Sheela Foam Limited
- Company type: Public
- Traded as: BSE: 540203, NSE: SHEELAFOAM
- Industry: Manufacturing
- Founded: 1971
- Founder: Sheela Gautam
- Headquarters: Noida, Uttar Pradesh, India
- Products: Mattresses, Foam products, Home comfort solutions
- Brands: Sleepwell, Kurl-On, Furlenco
- Subsidiaries: Joyce Foam Pty Ltd, Interplasp S.L.U., STAQO Technologies
- Website: https://www.sheelafoam.com

= Sheela Foam Limited =

Indian manufacturer and supplier of polyurethane foam mattresses

Sheela Foam Limited (SFL) is an Indian multinational company that manufactures and supplies polyurethane foam mattresses and related comfort products. Sheela Foam operates across India, Australia, and Europe, with 22 manufacturing facilities in these regions.
== History ==
Sheela Foam was established by Indian politician and entrepreneur Sheela Gautam in 1971 in Sahibabad, Uttar Pradesh, focusing initially on polyurethane foam production. In 1994, the company launched its flagship brand, Sleepwell, which became a major mattress brand in India. In 1995, Sheela Foam introduced specialized foam products for the automotive and healthcare industries.

Between 1998 and 1999, the company introduced rubberized coir products Starlite and collaborated with Serta (USA), and Dunlopillo (UK), for mattress production. From 2001 to 2003, Sheela Foam established a polyurethane foam-producing plant in Greater Noida and expanded operations to Rajpura, Punjab, and Sikkim. In 2005, Sheela Foam made its first global acquisition by purchasing Joyce Foam, an Australian polyurethane foam manufacturer. Between 2008 and 2010, Sheela Foam received multiple CIO 100 Awards for IT excellence.

In 2016, the company was listed on the Bombay Stock Exchange (BSE) and National Stock Exchange (NSE). In 2017, the company received the PU Tech Innovation Award for its vertical variable pressure foaming technology. In 2018, Sheela Foam`s corporate office in Noida received Platinum LEED Certification for sustainability. The same year, Sheela Foam was named Business Standard Star SME of the Year.

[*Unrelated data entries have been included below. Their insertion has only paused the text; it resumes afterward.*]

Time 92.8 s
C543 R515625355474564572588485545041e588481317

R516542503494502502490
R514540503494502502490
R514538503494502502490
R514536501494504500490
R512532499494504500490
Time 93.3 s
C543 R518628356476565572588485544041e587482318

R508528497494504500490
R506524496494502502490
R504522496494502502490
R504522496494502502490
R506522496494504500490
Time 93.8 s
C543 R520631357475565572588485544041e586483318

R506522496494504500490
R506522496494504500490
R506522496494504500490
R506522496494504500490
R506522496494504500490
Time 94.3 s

In 2019, Sheela Foam entered the European market by acquiring Interplasp S.L.U., a Spanish polyether foam manufacturer. In 2021, the company received the India Manufacturing Excellence Award for its PU foam manufacturing. In 2023, Sheela Foam acquired Kurl-On, an Indian rubberized coir mattress manufacturer, and invested in Furlenco, an online furniture rental company.

Sheela Foam is a member of the Indian Sleep Products Federation (ISPF) and the Indian Polyurethane Association (IPUA).

== Operations ==
The company’s brands and subsidiaries include Sleepwell, the Indian mattress and home comfort brand; Kurl-On, which specializes in rubberized coir mattresses; and Furlenco, an online furniture and home decor provider. Globally, Sheela Foam owns Joyce Foam Pty Ltd in Australia, a polyurethane foam manufacturer, and Interplasp S.L.U., a Spanish polyether foam producer.

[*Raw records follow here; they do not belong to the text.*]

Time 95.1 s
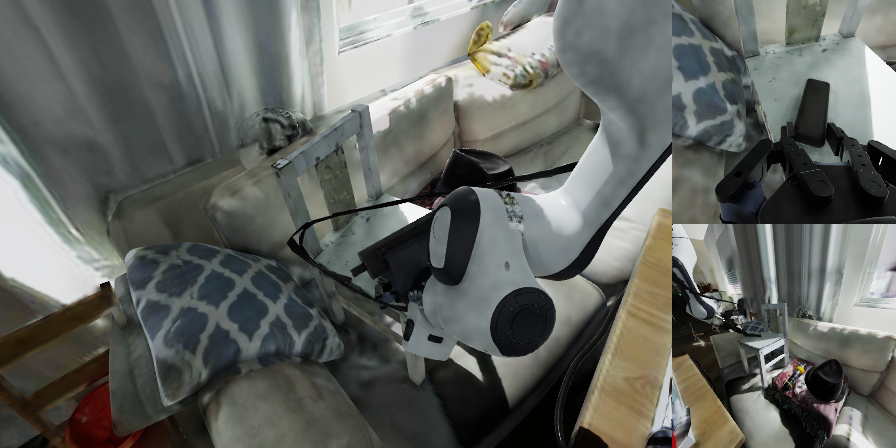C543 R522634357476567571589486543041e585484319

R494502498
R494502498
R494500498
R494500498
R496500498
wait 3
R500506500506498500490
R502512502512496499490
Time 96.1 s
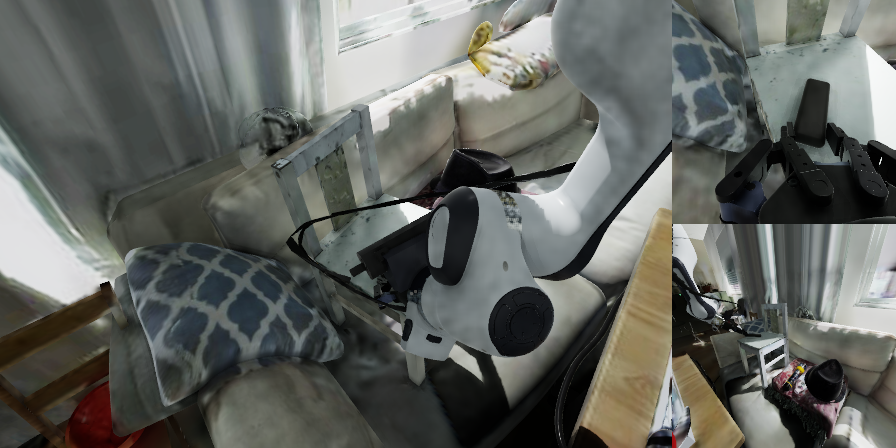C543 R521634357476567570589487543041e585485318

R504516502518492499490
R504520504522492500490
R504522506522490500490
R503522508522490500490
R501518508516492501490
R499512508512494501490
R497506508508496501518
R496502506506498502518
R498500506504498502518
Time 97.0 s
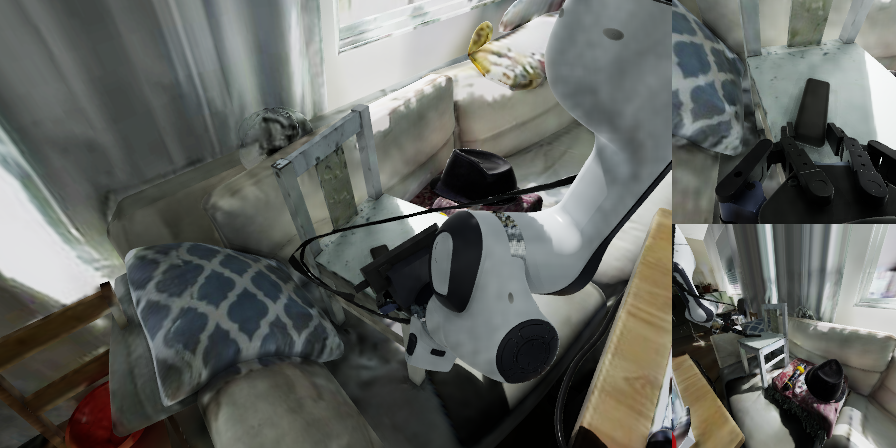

Sheela Foam invests in digital transformation through its subsidiary, STAQO Technologies. This subsidiary develops enterprise technologies, automation, and digital workflow optimization for manufacturing and retail operations. The company carries out corporate social responsibility (CSR) initiatives under the Sleepwell Foundation. In June 2020, Sleepwell partnered with the Indian government to donate 10,000 bedding units—including mattresses, pillows, and beds—for COVID-19 relief efforts.
== Research and development ==
Sheela Foam developed Variable Pressure Foaming (VPF) technology, a manufacturing process that eliminates harmful emissions. The company also collaborated with RMIT University, Australia, to create Pro Nexa Technology, which improves pressure relief and body support compared to conventional memory foam.

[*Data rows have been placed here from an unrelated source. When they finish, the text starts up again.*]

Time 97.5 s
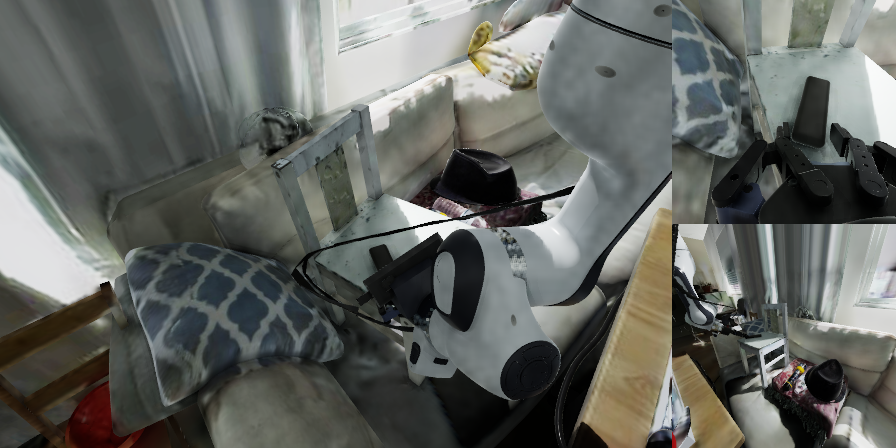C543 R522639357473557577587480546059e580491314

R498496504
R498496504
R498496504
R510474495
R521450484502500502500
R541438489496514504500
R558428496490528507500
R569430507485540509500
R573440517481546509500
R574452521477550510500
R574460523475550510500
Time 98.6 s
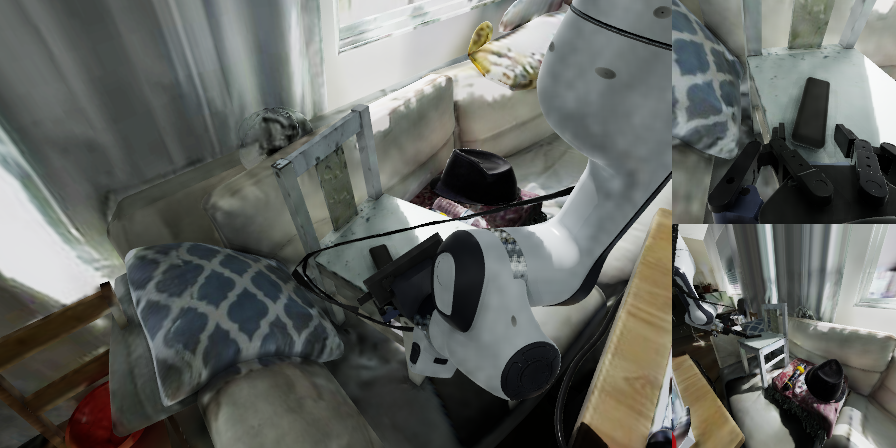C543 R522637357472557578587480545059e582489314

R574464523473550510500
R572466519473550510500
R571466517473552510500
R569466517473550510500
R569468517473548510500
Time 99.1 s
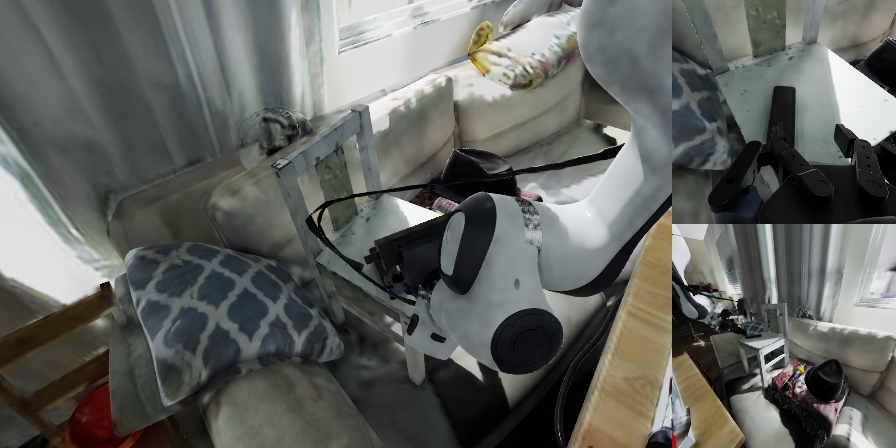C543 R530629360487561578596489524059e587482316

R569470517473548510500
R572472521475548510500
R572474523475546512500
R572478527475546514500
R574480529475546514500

The company introduced the Sleepwell Tarang Mattress, designed as an affordable alternative to traditional cotton mattresses, and the Sleepwell Pro FitRest Mattress, which is recommended by the Indian Association of Physiotherapists for muscle recovery. The Sleepwell Pro Spinetech Mattress, developed in collaboration with the Indian Academy of Orthopaedic Surgeons, is designed to supports spinal health.